You can specify your simulation options in the run.sh and build the code with
./run.sh -bIf you want to activate the time profiling compile with ./run.sh -bt instead.
To run the simulation simply do
./run.shIf everything works correctly your output will look something like this
Starting program...
grid generated
file storage format: src/files/testfolder/v_n10_FV2_BC-1_1_0s_testname_step0.csv
snap nr. : delta_t : t_sim, Time: [ELAPSED < ETA]
---------------------------------------------------
0 : 0.000984895 : 0, Time: [00:00<35791394:07]
250 : 0.00109206 : 0.252848, Time: [00:00<00:00]
500 : 0.0010486 : 0.531439, Time: [00:00<00:00]
750 : 0.000893345 : 0.770378, Time: [00:00<00:00]
1000 : 0.000808048 : 0.98032, Time: [00:00<00:00]
1023 : 0.000813236 : 0.999675, Time: [00:00<00:00]
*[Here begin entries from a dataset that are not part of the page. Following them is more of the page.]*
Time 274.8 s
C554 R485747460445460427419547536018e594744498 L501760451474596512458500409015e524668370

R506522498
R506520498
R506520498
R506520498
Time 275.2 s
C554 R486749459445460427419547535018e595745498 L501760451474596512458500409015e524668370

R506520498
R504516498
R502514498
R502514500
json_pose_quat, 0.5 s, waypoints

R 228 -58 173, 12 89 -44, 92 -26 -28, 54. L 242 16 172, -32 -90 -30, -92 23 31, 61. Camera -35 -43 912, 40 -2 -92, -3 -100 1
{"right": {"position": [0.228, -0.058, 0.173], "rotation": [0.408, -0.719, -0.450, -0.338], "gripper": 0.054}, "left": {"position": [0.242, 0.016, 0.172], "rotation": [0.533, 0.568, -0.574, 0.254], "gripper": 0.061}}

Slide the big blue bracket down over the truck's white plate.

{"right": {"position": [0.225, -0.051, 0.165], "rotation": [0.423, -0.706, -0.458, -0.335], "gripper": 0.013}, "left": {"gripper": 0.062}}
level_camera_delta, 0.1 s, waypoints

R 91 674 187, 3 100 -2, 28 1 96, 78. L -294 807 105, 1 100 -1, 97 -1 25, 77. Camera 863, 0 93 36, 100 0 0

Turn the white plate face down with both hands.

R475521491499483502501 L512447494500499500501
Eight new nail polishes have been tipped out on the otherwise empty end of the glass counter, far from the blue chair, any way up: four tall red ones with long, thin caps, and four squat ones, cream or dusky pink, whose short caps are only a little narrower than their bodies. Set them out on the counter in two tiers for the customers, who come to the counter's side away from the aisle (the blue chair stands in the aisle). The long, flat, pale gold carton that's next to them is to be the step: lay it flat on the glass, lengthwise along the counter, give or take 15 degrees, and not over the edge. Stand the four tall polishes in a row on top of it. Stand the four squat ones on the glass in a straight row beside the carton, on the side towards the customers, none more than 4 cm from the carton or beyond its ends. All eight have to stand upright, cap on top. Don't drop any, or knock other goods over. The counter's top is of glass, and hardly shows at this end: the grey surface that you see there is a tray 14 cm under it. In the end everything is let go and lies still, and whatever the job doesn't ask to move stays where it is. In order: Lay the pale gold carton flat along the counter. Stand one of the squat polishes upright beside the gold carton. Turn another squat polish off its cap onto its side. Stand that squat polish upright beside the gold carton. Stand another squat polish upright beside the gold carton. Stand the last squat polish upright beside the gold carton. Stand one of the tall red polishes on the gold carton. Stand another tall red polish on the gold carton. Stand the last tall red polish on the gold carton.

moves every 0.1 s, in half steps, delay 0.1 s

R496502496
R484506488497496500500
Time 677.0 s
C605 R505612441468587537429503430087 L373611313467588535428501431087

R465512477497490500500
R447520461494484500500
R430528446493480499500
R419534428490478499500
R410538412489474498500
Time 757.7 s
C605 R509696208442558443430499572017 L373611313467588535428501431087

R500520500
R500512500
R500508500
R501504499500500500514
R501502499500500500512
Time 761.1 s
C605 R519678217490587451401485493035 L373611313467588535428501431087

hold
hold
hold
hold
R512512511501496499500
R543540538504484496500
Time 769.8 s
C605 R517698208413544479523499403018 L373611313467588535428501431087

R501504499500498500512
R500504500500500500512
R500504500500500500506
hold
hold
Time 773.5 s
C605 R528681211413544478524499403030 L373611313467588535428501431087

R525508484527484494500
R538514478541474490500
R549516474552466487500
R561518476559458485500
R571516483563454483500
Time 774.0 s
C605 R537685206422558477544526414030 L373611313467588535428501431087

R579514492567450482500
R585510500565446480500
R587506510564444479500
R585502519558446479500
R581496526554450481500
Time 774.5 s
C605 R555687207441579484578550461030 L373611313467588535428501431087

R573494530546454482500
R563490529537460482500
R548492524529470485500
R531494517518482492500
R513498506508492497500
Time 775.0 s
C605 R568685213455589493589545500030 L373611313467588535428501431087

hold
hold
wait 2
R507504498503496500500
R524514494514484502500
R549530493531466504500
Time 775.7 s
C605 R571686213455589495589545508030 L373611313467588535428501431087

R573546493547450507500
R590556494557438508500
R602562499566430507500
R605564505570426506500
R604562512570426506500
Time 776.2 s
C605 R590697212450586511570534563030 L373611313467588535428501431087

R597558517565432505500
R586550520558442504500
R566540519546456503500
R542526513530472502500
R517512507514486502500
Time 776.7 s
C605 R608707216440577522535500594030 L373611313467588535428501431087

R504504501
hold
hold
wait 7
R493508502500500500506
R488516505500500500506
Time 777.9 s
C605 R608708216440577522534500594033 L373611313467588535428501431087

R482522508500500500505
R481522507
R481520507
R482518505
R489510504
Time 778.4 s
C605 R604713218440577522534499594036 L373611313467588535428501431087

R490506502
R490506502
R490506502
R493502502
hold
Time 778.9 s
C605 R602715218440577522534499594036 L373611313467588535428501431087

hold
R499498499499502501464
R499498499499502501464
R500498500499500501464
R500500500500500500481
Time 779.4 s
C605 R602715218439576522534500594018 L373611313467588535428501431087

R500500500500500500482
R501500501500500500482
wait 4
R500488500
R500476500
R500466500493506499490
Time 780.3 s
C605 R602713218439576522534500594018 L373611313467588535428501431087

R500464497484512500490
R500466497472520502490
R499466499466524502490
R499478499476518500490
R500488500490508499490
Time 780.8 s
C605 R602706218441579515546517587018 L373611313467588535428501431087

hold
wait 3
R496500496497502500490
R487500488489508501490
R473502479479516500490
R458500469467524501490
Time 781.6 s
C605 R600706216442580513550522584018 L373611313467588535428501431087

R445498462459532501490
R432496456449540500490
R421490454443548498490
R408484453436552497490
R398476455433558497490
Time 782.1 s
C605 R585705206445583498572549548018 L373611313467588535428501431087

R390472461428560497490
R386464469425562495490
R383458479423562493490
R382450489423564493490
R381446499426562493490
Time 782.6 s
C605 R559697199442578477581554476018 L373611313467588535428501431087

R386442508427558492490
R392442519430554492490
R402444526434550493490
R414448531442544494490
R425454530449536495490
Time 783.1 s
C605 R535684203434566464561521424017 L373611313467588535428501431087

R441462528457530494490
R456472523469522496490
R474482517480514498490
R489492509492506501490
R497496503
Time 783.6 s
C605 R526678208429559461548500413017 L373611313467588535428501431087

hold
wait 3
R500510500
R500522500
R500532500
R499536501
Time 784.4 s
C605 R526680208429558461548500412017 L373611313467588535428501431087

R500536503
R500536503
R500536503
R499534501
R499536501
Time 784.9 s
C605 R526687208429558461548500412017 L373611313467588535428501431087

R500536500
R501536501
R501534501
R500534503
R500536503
---------------------------------------------------
Total time: 0.197646
max RSS memory size: 11.9062 MB
done
As a next step you can visualize a snapshot using vis_tk.py. Simply make a new python file in src and run. To find your snapshots look at the file storage format above.
import vis_tk as v
# load snapshot
s, p, q = v.process_file("files/your_folder_name/your_filename.csv")
# plot density
v.plot_2D(s, p, q[:, 1], vmin = 0, vmax = 3)For now just look through the vis_tk.py package for further plotting options and through the run.sh file for changed run options. Eventually a documentation might follow.